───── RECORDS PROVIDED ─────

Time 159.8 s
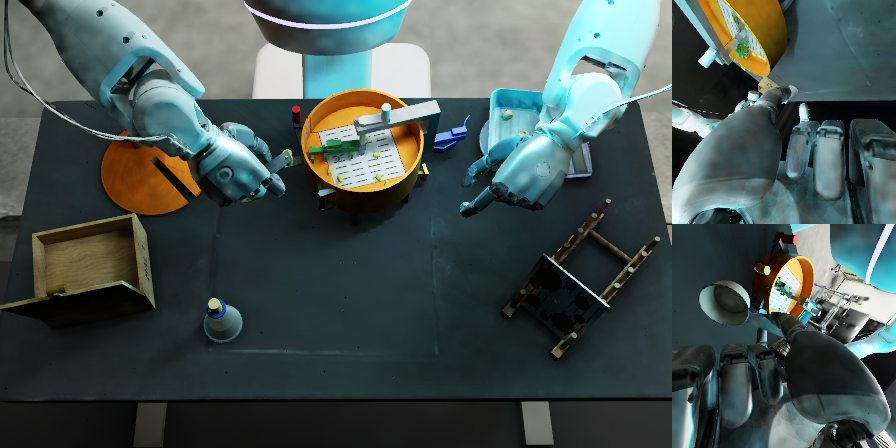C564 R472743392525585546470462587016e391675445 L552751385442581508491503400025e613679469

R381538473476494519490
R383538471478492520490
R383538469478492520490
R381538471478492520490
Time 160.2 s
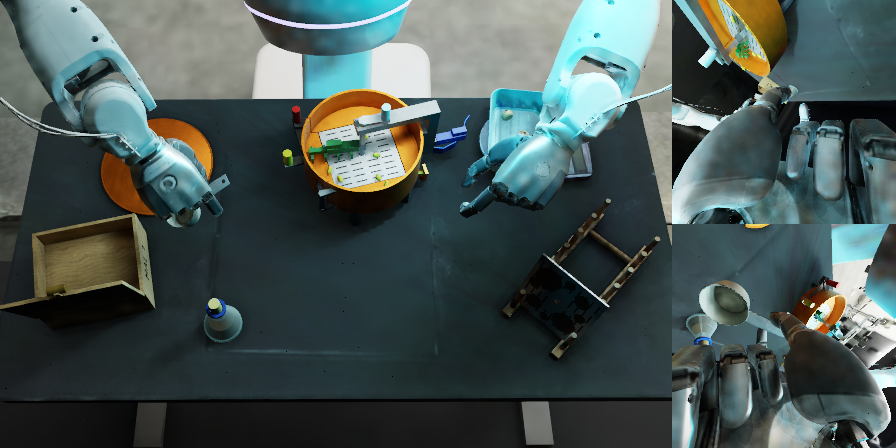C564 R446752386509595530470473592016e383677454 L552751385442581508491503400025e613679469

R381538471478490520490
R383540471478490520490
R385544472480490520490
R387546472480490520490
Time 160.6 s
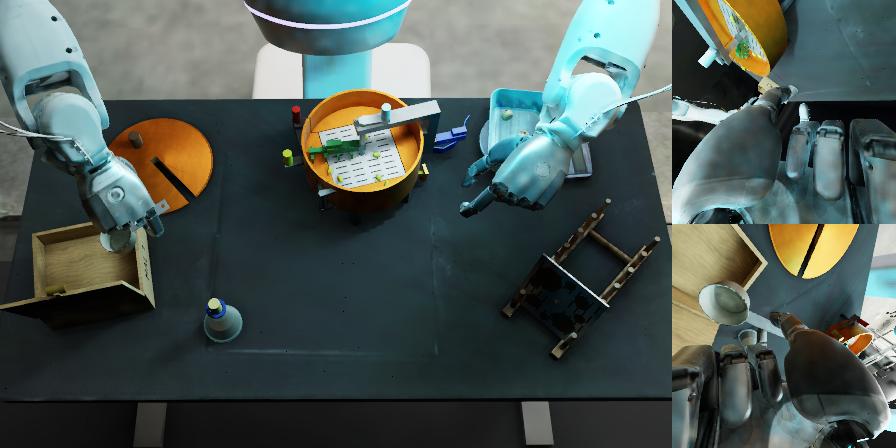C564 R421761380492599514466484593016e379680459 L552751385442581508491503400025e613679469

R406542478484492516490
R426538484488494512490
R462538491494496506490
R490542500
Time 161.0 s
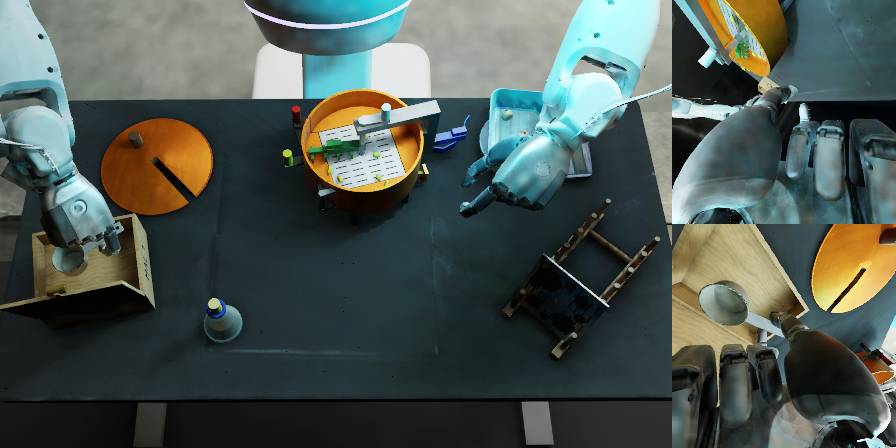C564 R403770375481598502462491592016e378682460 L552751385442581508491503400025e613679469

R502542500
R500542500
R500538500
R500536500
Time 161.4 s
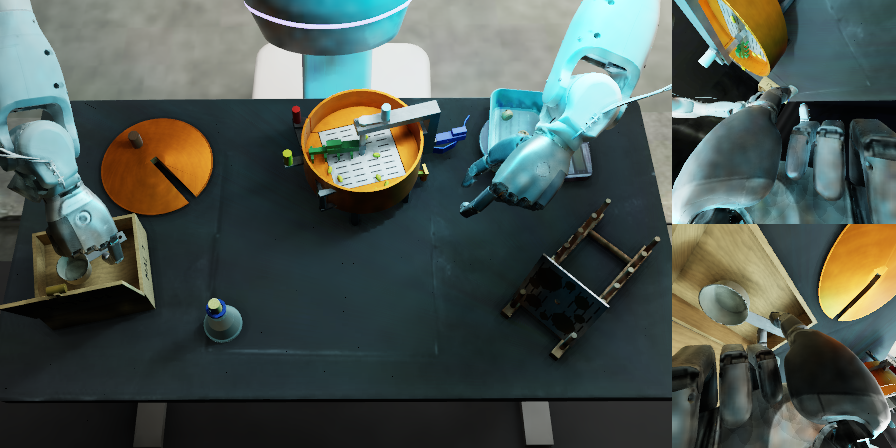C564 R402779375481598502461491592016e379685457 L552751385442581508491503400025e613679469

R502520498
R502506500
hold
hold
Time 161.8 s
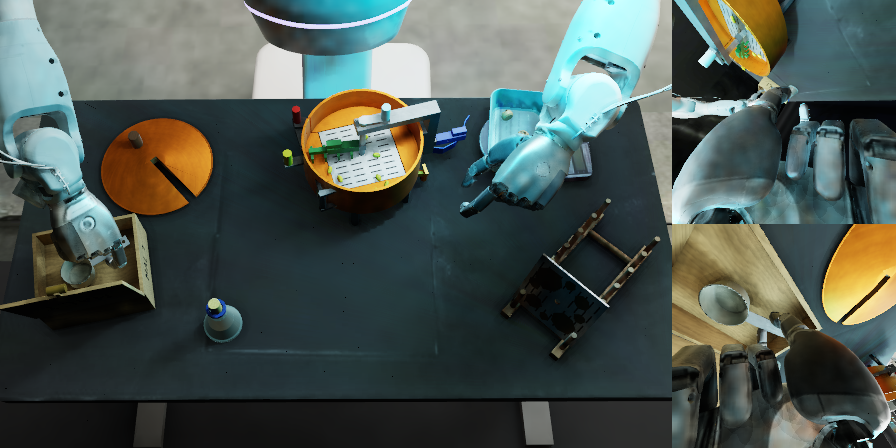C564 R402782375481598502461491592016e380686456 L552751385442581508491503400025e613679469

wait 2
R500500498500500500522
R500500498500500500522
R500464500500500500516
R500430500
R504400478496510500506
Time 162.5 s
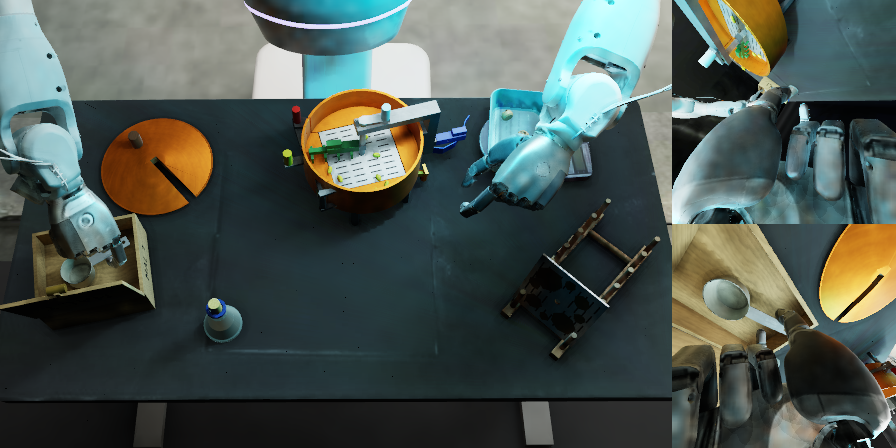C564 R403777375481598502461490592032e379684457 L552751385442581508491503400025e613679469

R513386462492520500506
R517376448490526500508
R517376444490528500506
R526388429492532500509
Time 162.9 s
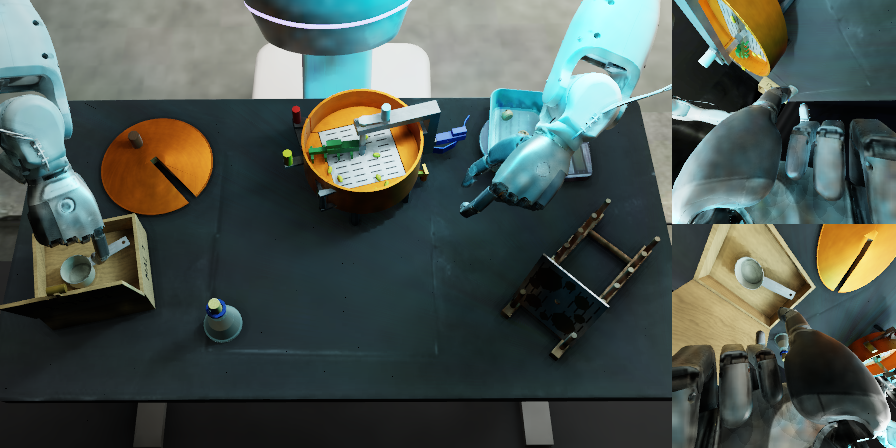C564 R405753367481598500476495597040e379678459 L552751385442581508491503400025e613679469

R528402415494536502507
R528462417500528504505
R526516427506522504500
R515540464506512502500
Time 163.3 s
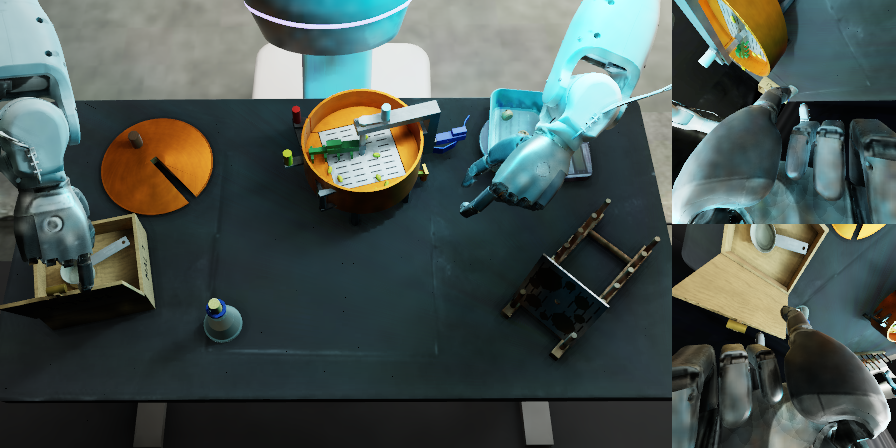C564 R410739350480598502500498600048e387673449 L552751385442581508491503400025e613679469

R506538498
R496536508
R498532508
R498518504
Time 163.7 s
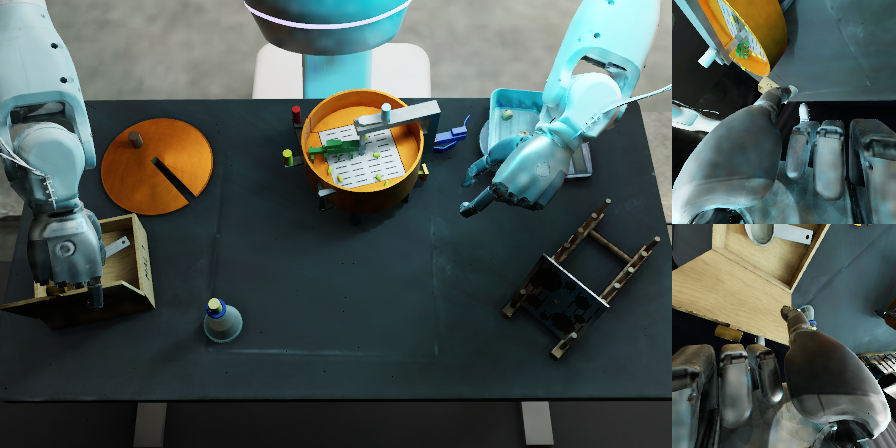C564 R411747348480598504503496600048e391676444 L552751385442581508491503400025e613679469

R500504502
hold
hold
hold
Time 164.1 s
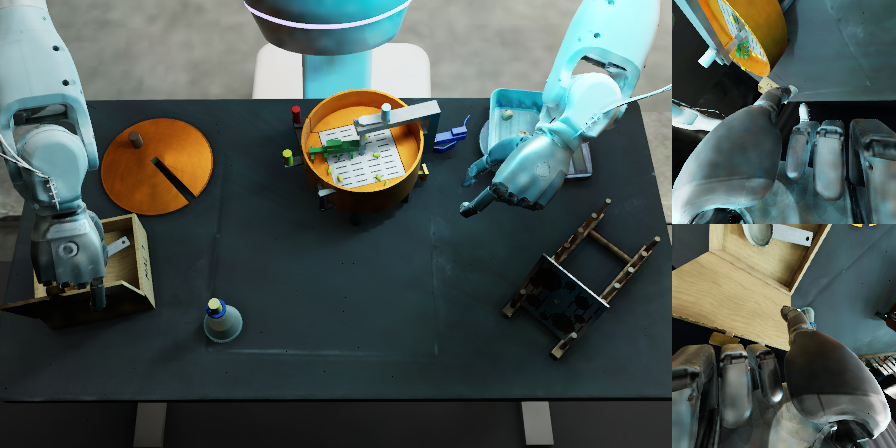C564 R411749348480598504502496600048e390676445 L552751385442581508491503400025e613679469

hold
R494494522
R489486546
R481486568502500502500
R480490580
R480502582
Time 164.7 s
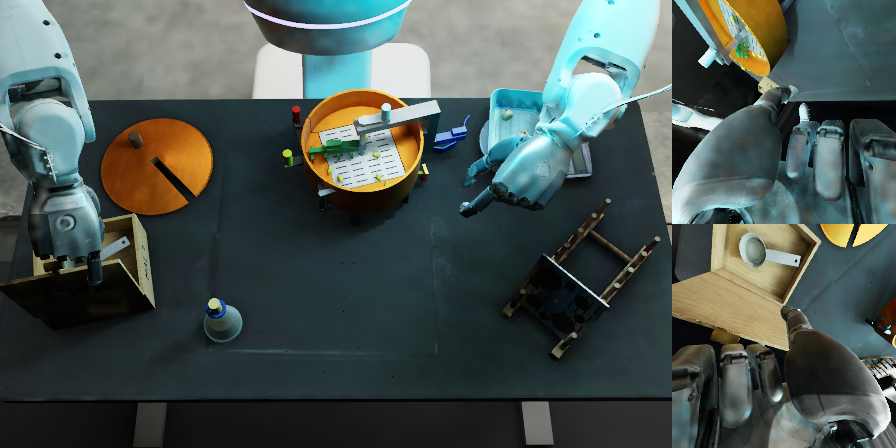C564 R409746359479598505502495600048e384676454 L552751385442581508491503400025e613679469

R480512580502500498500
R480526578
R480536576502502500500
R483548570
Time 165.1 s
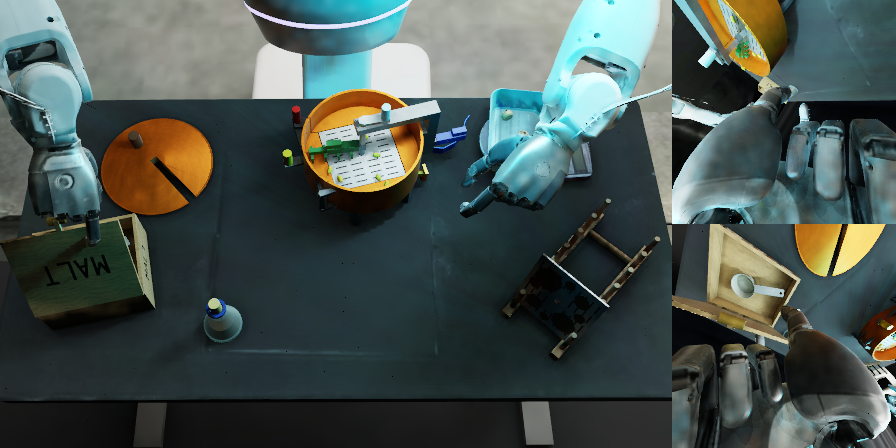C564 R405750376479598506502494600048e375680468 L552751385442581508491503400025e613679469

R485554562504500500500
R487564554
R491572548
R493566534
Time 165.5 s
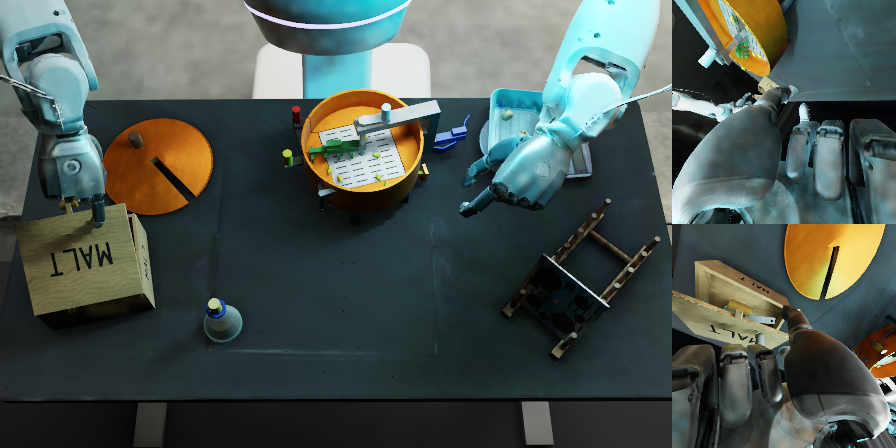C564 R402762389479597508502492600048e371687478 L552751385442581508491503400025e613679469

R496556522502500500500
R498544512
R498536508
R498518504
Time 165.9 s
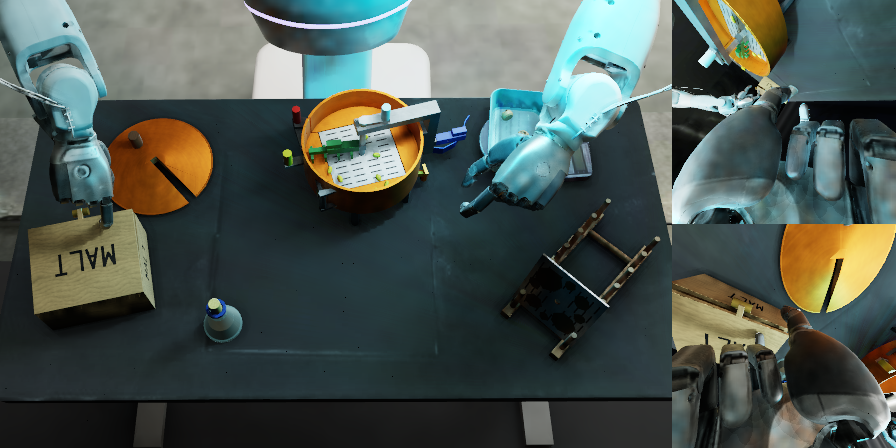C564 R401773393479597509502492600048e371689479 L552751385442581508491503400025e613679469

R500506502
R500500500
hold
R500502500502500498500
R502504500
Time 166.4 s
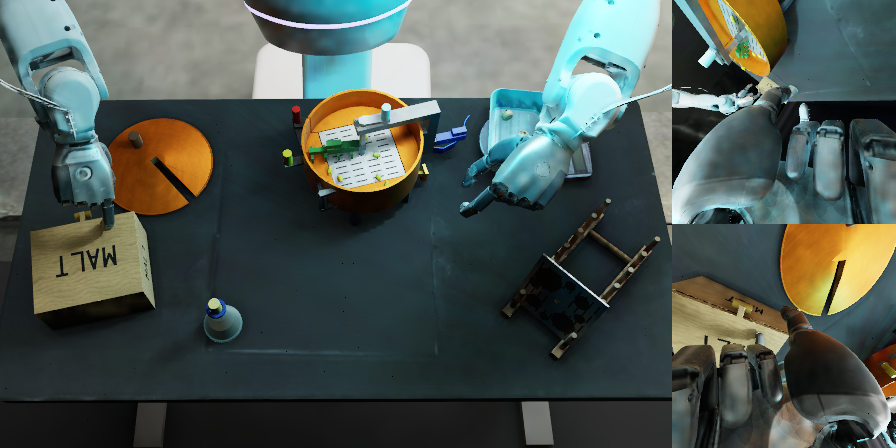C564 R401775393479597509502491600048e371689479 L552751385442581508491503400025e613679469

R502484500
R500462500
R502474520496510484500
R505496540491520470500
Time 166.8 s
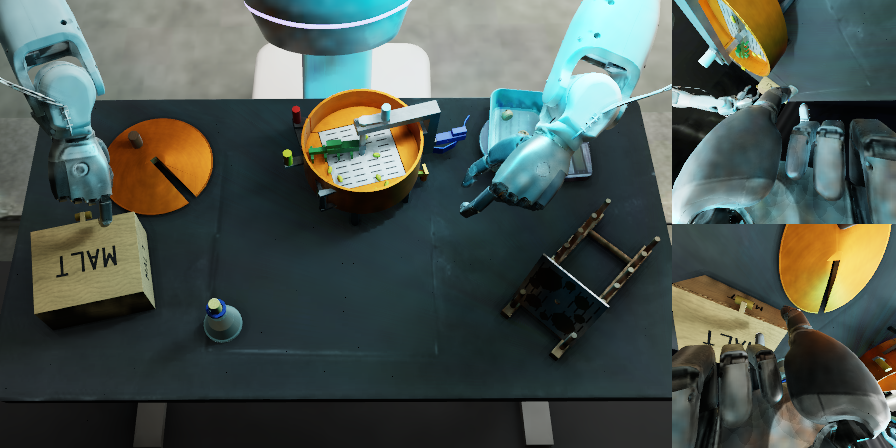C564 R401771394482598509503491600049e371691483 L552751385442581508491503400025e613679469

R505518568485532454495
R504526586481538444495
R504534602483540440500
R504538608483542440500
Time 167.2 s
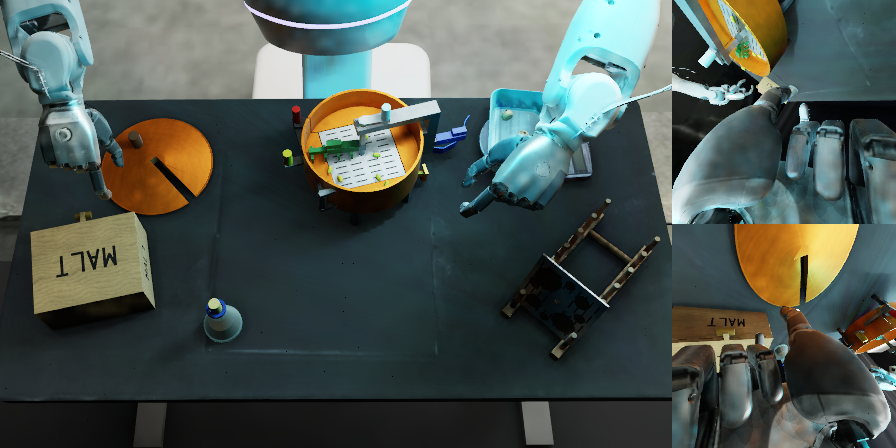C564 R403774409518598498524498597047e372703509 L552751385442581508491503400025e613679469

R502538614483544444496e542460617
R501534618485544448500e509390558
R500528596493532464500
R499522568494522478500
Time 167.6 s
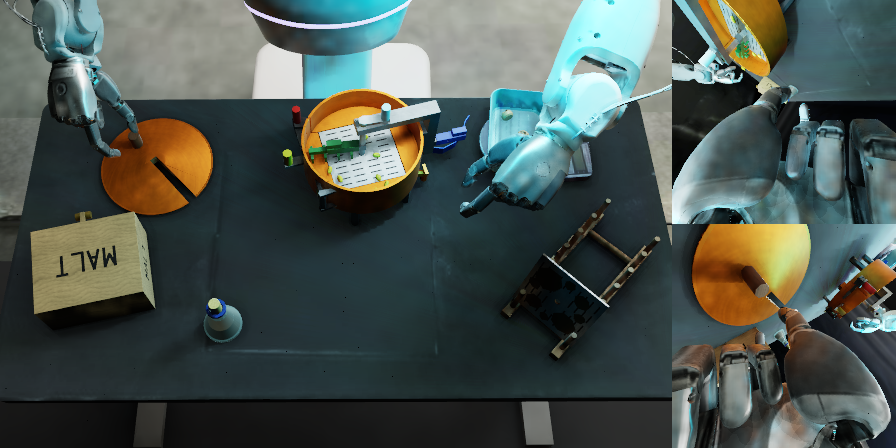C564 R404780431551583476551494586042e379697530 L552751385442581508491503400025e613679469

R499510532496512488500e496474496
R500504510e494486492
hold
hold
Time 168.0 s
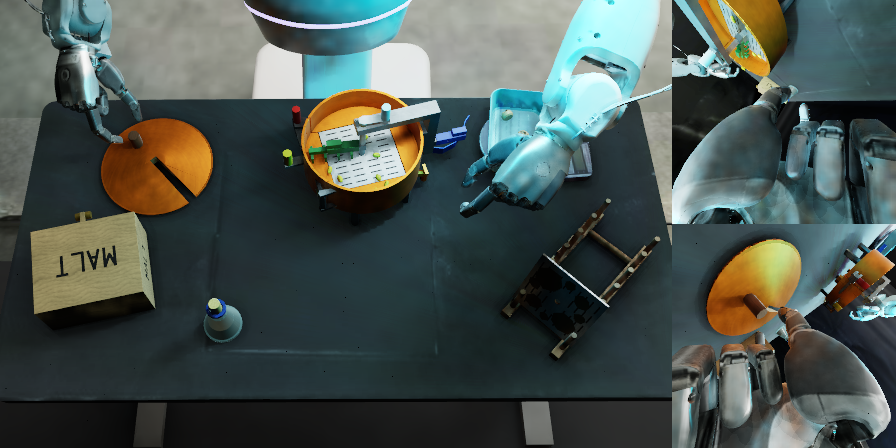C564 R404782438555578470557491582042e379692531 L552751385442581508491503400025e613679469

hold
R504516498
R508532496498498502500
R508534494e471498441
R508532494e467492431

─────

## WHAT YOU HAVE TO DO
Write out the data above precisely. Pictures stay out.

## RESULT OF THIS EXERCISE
Time 159.8 s
C564 R472743392525585546470462587016e391675445 L552751385442581508491503400025e613679469

R381538473476494519490
R383538471478492520490
R383538469478492520490
R381538471478492520490
Time 160.2 s
C564 R446752386509595530470473592016e383677454 L552751385442581508491503400025e613679469

R381538471478490520490
R383540471478490520490
R385544472480490520490
R387546472480490520490
Time 160.6 s
C564 R421761380492599514466484593016e379680459 L552751385442581508491503400025e613679469

R406542478484492516490
R426538484488494512490
R462538491494496506490
R490542500
Time 161.0 s
C564 R403770375481598502462491592016e378682460 L552751385442581508491503400025e613679469

R502542500
R500542500
R500538500
R500536500
Time 161.4 s
C564 R402779375481598502461491592016e379685457 L552751385442581508491503400025e613679469

R502520498
R502506500
hold
hold
Time 161.8 s
C564 R402782375481598502461491592016e380686456 L552751385442581508491503400025e613679469

wait 2
R500500498500500500522
R500500498500500500522
R500464500500500500516
R500430500
R504400478496510500506
Time 162.5 s
C564 R403777375481598502461490592032e379684457 L552751385442581508491503400025e613679469

R513386462492520500506
R517376448490526500508
R517376444490528500506
R526388429492532500509
Time 162.9 s
C564 R405753367481598500476495597040e379678459 L552751385442581508491503400025e613679469

R528402415494536502507
R528462417500528504505
R526516427506522504500
R515540464506512502500
Time 163.3 s
C564 R410739350480598502500498600048e387673449 L552751385442581508491503400025e613679469

R506538498
R496536508
R498532508
R498518504
Time 163.7 s
C564 R411747348480598504503496600048e391676444 L552751385442581508491503400025e613679469

R500504502
hold
hold
hold
Time 164.1 s
C564 R411749348480598504502496600048e390676445 L552751385442581508491503400025e613679469

hold
R494494522
R489486546
R481486568502500502500
R480490580
R480502582
Time 164.7 s
C564 R409746359479598505502495600048e384676454 L552751385442581508491503400025e613679469

R480512580502500498500
R480526578
R480536576502502500500
R483548570
Time 165.1 s
C564 R405750376479598506502494600048e375680468 L552751385442581508491503400025e613679469

R485554562504500500500
R487564554
R491572548
R493566534
Time 165.5 s
C564 R402762389479597508502492600048e371687478 L552751385442581508491503400025e613679469

R496556522502500500500
R498544512
R498536508
R498518504
Time 165.9 s
C564 R401773393479597509502492600048e371689479 L552751385442581508491503400025e613679469

R500506502
R500500500
hold
R500502500502500498500
R502504500
Time 166.4 s
C564 R401775393479597509502491600048e371689479 L552751385442581508491503400025e613679469

R502484500
R500462500
R502474520496510484500
R505496540491520470500
Time 166.8 s
C564 R401771394482598509503491600049e371691483 L552751385442581508491503400025e613679469

R505518568485532454495
R504526586481538444495
R504534602483540440500
R504538608483542440500
Time 167.2 s
C564 R403774409518598498524498597047e372703509 L552751385442581508491503400025e613679469

R502538614483544444496e542460617
R501534618485544448500e509390558
R500528596493532464500
R499522568494522478500
Time 167.6 s
C564 R404780431551583476551494586042e379697530 L552751385442581508491503400025e613679469

R499510532496512488500e496474496
R500504510e494486492
hold
hold
Time 168.0 s
C564 R404782438555578470557491582042e379692531 L552751385442581508491503400025e613679469

hold
R504516498
R508532496498498502500
R508534494e471498441
R508532494e467492431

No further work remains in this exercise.